New software has been created that can predict a wide range of reaction outcomes but is also more flexible than other programs when it comes to dealing with completely different chemical problems. The machine-learning platform, which uses structure-based molecular representations instead of big reaction-based datasets, could find diverse applications in organic chemistry.

Although machine-learning methods have been widely used to predict the molecular properties and biological activities of target molecules, their application in predicting reaction outcomes has been limited because current models usually can’t be transferred to different problems. Instead, complex parameterisation is required for each individual case to achieve good results.

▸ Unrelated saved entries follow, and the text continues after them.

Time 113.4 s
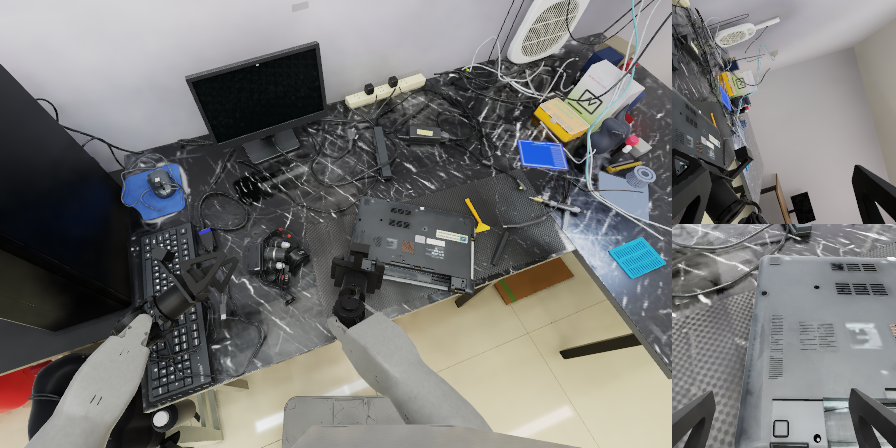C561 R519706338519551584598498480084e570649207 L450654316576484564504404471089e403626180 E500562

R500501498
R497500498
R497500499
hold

Researchers in Germany are now reporting a general approach that overcomes this limitation.

‘Previous models for accurately predicting reaction results have been highly complex and problem-specific,’ says Frank Glorius of the University of Münster, Germany, who led the study. ‘They are mostly based on a previously gained understanding of the underlying processes and cannot be transferred to other problems. In our approach, we use a universal representation of the involved compounds, which is solely based on their molecular structures. This allows for a general applicability of our program to diverse problem sets.’

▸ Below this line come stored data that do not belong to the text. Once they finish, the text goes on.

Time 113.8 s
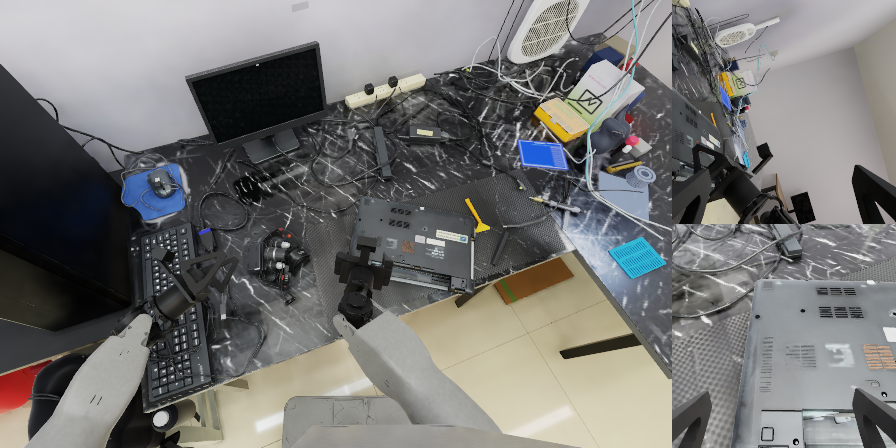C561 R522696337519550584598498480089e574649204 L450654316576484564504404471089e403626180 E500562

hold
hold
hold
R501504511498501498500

The new tool is based on the assumption that reactivity can be directly derived from a molecule’s structure and uses an input based on ‘multiple fingerprint features’ as an all-round molecular representation. Frederik Sandfort, who also participated in the research, explains that organic compounds can be represented as graphs on which simple structural (yes/no) queries can be carried out. ‘Fingerprints are number sequences based on the combination of many such successive queries,’ he says. ‘They have originally been developed for structural similarity searches and were proven to be well-suited for application in computational models. We use a large number of different fingerprints to represent the molecular structure of each compound as accurately as possible.’

Glorius points out that their platform is very versatile. ‘While our model can be used to predict molecular properties, its most important application is the accurate prediction of reaction results,’ he says. ‘We could predict enantioselectivities and yields with comparable accuracy to previous problem-specific models. Furthermore, the model was applied to predicting relative conversion based on a high-throughput data set which was never tackled using machine learning before.’

The program is also easy to use, the researchers say. ‘It only requires the input data in a very simple form and some problem-specific settings,’ explains Sandfort. He adds that the tool is already online and will be updated further with the team’s most recent developments.

Robert Paton at Colorado State University and the Center for Computer Assisted Synthesis, US, who was not involved in the study, notes that machine-learning methods are being increasingly used to identify patterns in data that can help to predict the outcome of experiments. ‘Chemists have managed to harness these techniques by converting molecular structures into vectors of numbers that can then be passed to learning algorithms,’ he says. ‘Representations using information only from a molecule’s atoms and their connectivity are agnostic to the particular reaction and as a result may be used across multiple reaction types for different types of predictions. Future developments in interpreting these predictions – a challenge shared by all machine learning approaches – will be valuable.’